Free cholesterol loading of macrophages is associated with widespread mitochondrial dysfunction and activation of the mitochondrial apoptosis pathway.

Abstract

Macrophage death in advanced atherosclerotic lesions leads to lesional necrosis and possibly plaque rupture and acute vascular occlusion. Among the likely causes of lesional macrophage death is intracellular accumulation of excess free cholesterol (FC), which is known to occur in vivo. We recently showed that FC loading of macrophages causes apoptosis, approximately 50% of which is mediated by activation of cell-surface FasL and triggering of the Fas pathway (Yao, P. M., and Tabas, I. (2000) J. Biol. Chem. 275, 23807-23813). To elucidate other pathways of death in FC-loaded macrophages, we investigated mitochondrial transmembrane potential (DeltaPsi(m)) and the mitochondrial apoptosis pathway in FC-loaded mouse peritoneal macrophages. Starting between 3 and 6 h of FC loading, DeltaPsi(m) was markedly decreased in the majority of macrophages and was independent of the Fas pathway.

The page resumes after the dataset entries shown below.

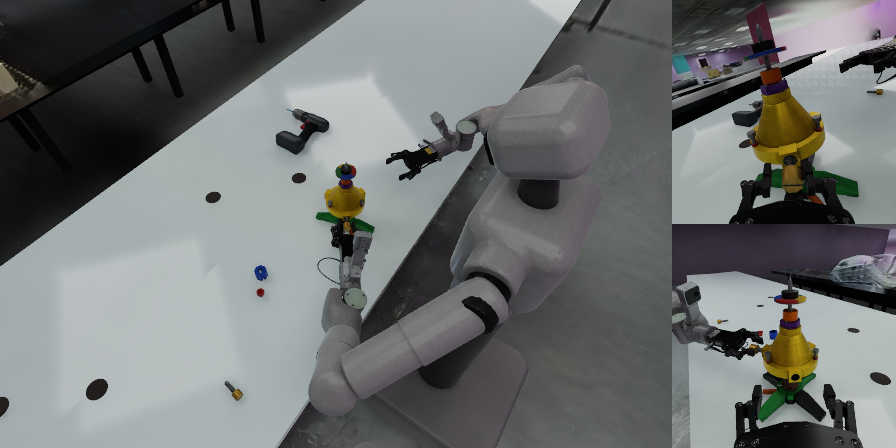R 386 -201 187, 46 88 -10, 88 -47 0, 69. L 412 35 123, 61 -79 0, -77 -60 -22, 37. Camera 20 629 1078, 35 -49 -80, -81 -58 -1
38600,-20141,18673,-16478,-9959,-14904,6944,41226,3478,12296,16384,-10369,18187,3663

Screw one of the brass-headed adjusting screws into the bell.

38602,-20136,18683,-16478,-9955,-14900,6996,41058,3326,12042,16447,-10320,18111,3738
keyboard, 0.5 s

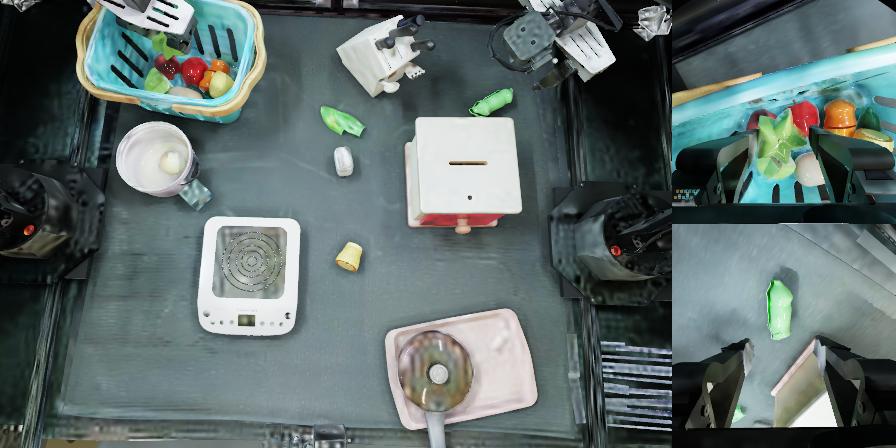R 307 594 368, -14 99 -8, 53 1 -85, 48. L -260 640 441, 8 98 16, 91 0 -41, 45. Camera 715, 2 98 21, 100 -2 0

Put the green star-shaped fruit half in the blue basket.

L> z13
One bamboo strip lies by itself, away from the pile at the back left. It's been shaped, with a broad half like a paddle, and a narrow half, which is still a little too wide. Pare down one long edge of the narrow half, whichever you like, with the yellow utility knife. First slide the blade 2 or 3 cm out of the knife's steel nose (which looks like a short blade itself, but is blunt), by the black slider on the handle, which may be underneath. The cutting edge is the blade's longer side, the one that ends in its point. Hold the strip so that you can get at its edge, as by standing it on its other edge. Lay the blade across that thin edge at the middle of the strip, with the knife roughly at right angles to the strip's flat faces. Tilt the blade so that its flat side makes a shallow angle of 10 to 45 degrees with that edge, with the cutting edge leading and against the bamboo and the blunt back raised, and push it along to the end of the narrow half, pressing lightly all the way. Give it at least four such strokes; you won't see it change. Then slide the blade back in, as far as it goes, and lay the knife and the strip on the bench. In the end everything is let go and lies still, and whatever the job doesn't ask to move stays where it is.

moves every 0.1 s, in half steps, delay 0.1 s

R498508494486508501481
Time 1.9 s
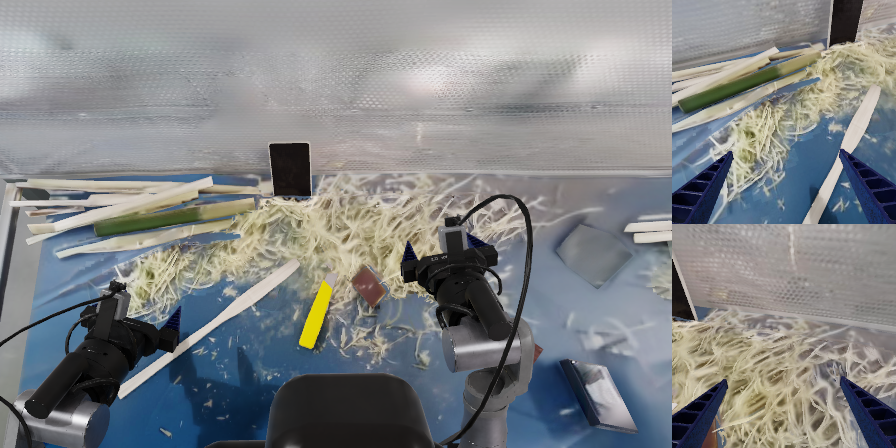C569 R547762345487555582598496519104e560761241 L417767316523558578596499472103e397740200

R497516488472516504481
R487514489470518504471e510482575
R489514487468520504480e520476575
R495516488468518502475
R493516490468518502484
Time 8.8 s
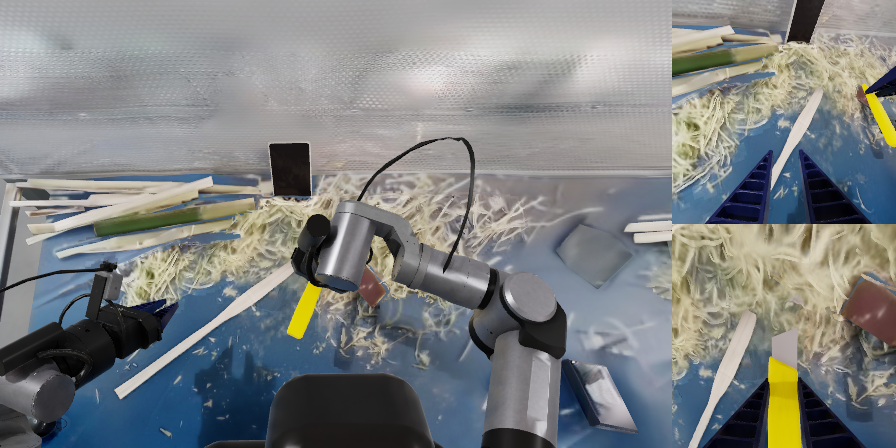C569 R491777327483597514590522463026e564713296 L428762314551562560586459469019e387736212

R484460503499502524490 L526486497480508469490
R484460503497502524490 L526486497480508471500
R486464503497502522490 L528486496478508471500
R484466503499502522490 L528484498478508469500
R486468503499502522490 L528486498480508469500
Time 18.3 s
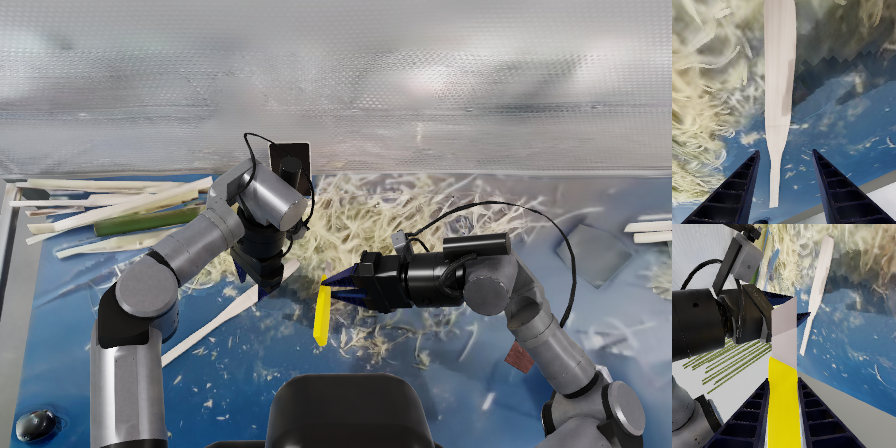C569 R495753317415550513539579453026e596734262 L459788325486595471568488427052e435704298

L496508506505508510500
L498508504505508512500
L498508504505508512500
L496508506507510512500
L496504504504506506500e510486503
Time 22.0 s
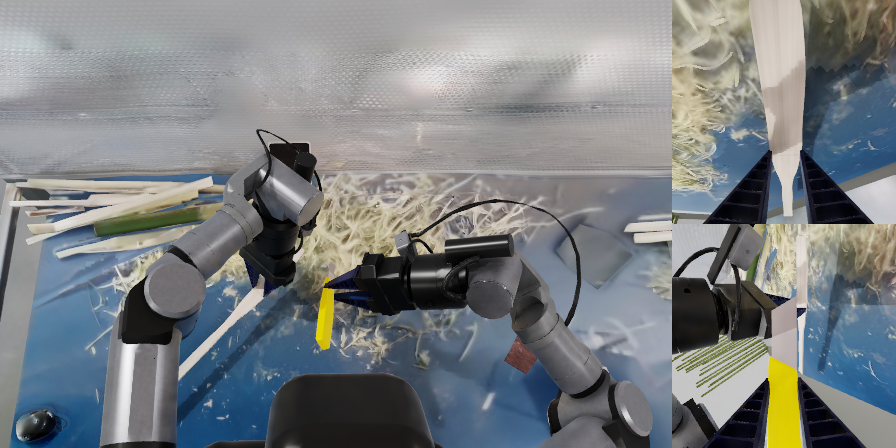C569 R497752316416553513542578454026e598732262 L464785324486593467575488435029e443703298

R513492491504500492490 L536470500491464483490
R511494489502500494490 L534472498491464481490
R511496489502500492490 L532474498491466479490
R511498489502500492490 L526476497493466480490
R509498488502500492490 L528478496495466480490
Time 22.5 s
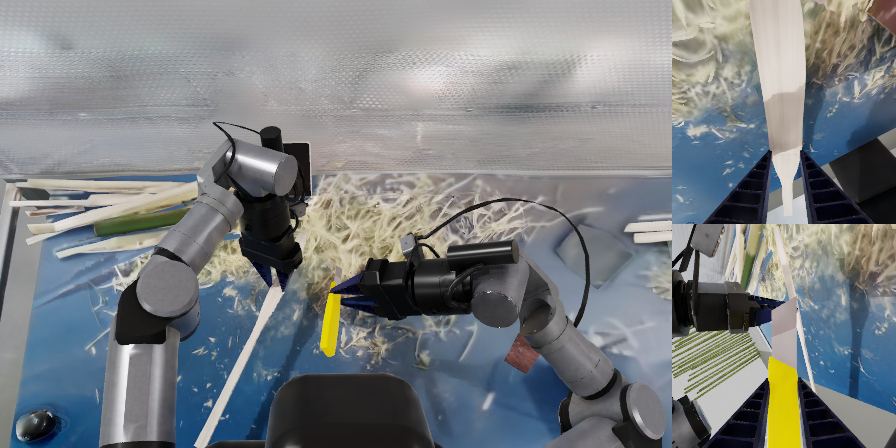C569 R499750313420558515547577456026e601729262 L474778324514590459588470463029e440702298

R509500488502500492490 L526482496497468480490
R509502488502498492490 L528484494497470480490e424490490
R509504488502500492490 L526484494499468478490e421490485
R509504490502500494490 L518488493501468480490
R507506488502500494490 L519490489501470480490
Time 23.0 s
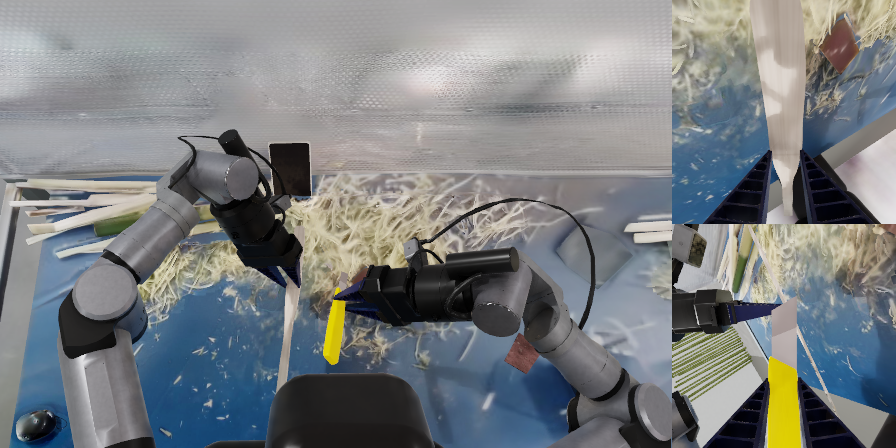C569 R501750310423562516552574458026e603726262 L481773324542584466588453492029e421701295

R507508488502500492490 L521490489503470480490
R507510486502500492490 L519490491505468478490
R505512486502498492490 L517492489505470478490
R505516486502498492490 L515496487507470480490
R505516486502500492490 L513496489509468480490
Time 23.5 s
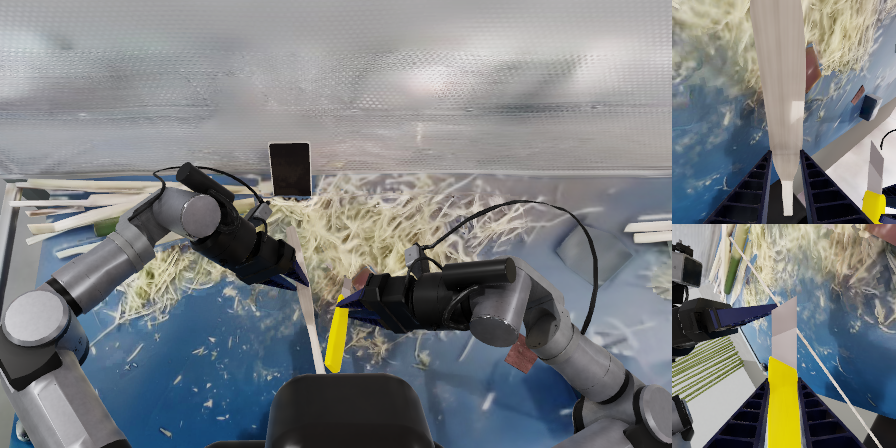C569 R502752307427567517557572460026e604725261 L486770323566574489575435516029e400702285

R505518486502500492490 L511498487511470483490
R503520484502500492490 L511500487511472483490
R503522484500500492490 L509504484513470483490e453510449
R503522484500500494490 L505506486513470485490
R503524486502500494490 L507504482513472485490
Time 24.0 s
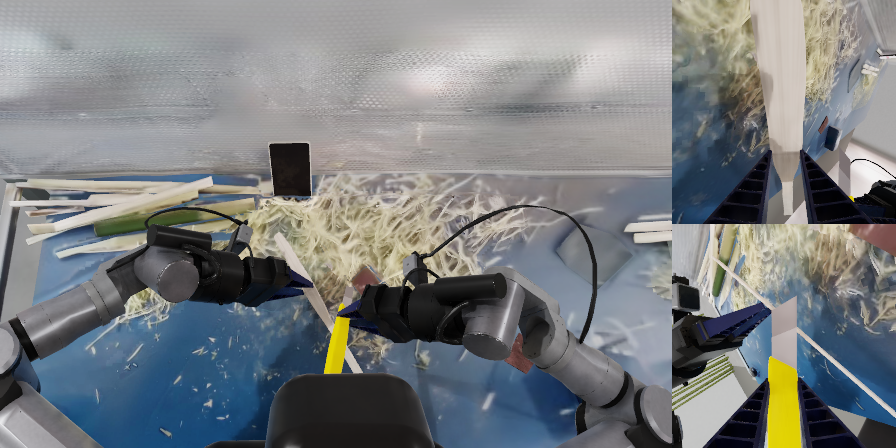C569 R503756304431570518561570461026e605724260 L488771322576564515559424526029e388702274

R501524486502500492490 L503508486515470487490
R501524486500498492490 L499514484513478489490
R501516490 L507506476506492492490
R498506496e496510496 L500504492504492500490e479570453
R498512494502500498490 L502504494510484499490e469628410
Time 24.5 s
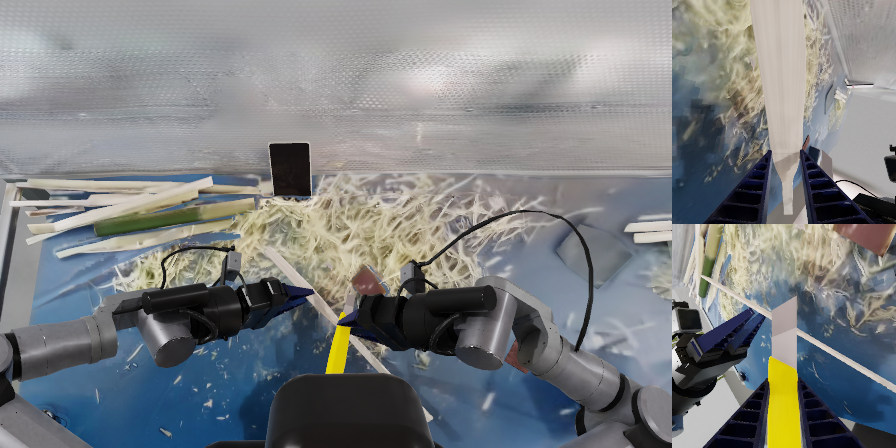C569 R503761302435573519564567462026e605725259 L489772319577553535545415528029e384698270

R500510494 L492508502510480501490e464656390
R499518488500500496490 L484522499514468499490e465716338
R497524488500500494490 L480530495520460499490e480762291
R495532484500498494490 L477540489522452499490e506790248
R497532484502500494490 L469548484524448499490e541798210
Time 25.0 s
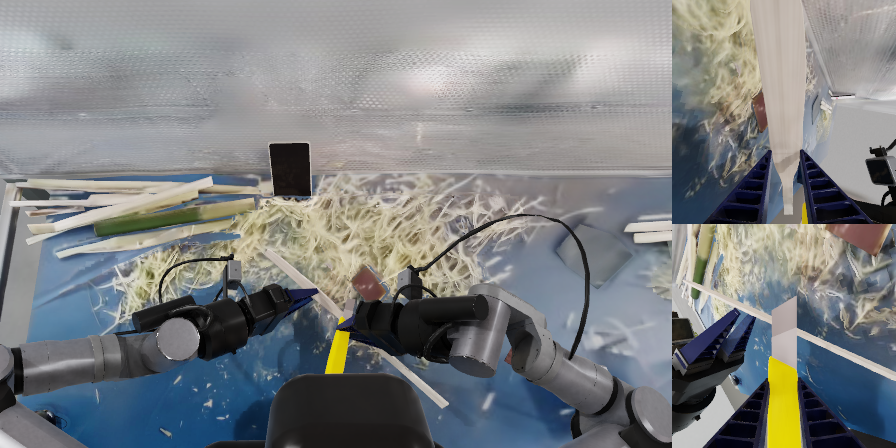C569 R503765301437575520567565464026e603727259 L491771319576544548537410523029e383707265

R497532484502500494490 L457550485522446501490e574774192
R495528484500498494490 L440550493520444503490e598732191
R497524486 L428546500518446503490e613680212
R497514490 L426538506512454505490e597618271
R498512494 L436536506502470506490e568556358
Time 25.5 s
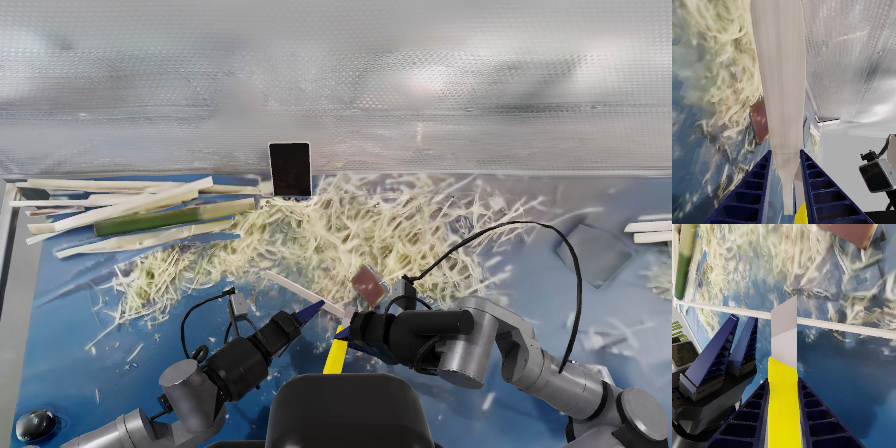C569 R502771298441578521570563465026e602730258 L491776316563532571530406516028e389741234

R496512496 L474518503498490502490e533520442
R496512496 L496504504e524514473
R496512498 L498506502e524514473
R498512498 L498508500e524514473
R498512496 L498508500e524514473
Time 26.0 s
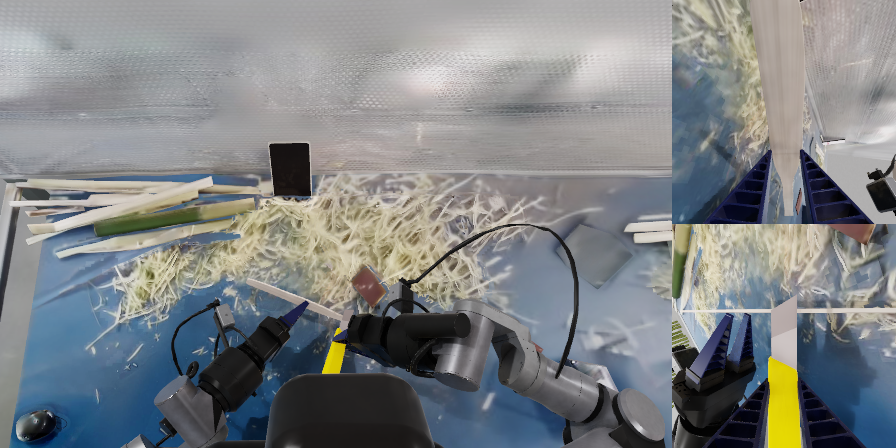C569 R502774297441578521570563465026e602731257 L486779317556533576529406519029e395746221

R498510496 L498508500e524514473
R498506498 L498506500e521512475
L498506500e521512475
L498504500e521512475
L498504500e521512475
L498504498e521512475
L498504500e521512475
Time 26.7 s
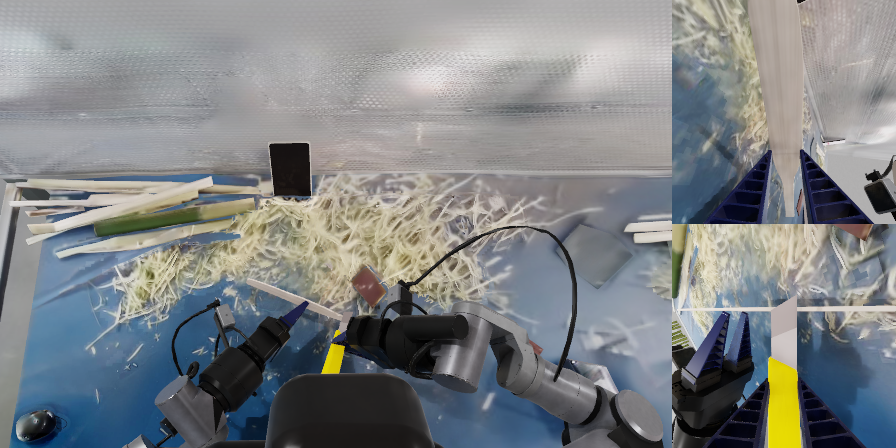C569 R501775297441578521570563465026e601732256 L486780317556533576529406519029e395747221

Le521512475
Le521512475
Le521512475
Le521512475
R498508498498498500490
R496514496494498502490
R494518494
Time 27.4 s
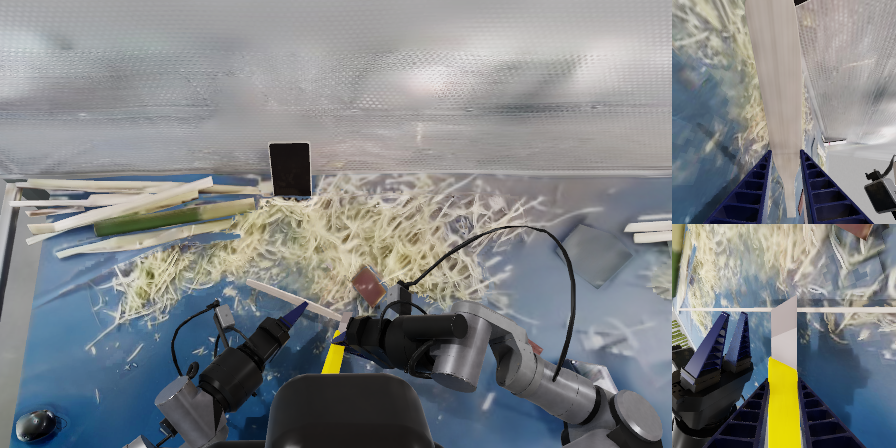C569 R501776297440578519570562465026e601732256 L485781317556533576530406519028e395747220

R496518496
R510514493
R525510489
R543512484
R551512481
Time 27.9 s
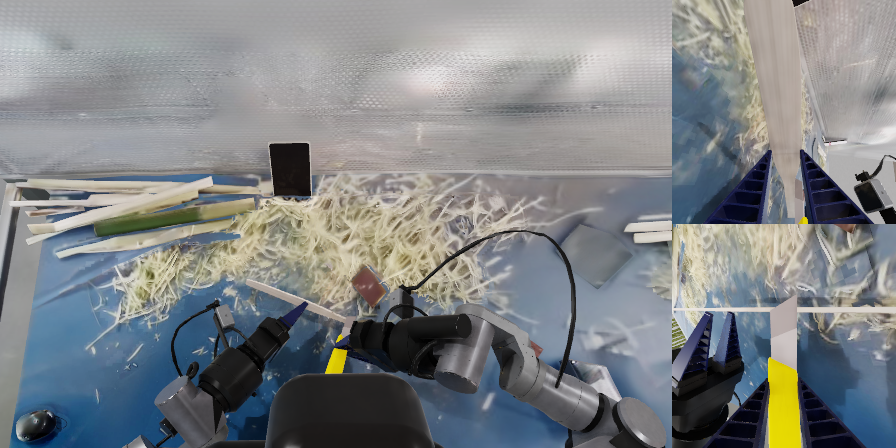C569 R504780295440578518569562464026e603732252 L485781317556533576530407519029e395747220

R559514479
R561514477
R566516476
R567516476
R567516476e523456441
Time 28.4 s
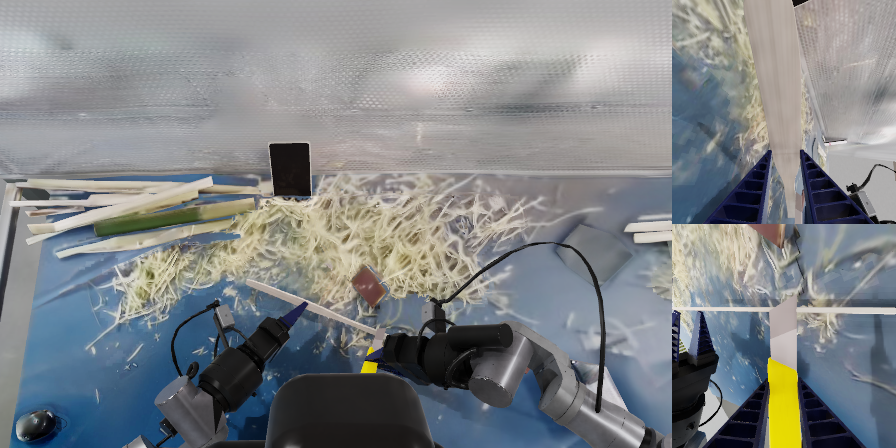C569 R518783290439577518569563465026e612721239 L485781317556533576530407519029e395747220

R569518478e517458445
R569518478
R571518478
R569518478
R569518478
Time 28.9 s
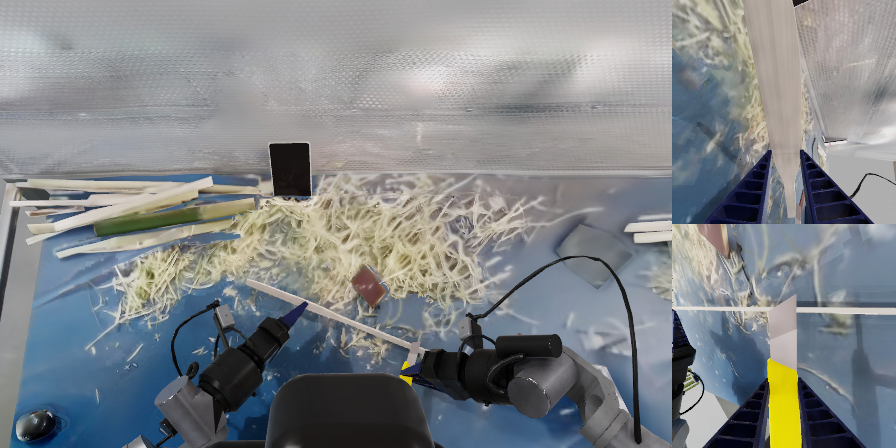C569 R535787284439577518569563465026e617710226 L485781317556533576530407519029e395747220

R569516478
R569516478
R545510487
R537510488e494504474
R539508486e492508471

The decrease in DeltaPsi(m) by FC loading was not prevented by GSH, thus distinguishing it from 7-ketocholesterol-induced mitochondrial dysfunction. Cytochrome c release into the cytosol was noted by 4 h of FC loading, and activation of caspase-9 and effector caspases was observed at 6 h. Finally, we found that both cellular and mitochondrial levels of the pro-apoptotic protein Bax were increased severalfold as early as 4 h after FC loading. Thus, FC loading, perhaps via increased levels of Bax and/or cholesterol overloading of mitochondria, triggers cytochrome c release and activation of caspase-9 and the effector caspases, leading to macrophage apoptosis. These findings and our previous data support a model in which FC loading of macrophages promotes a dual program of caspase-mediated death.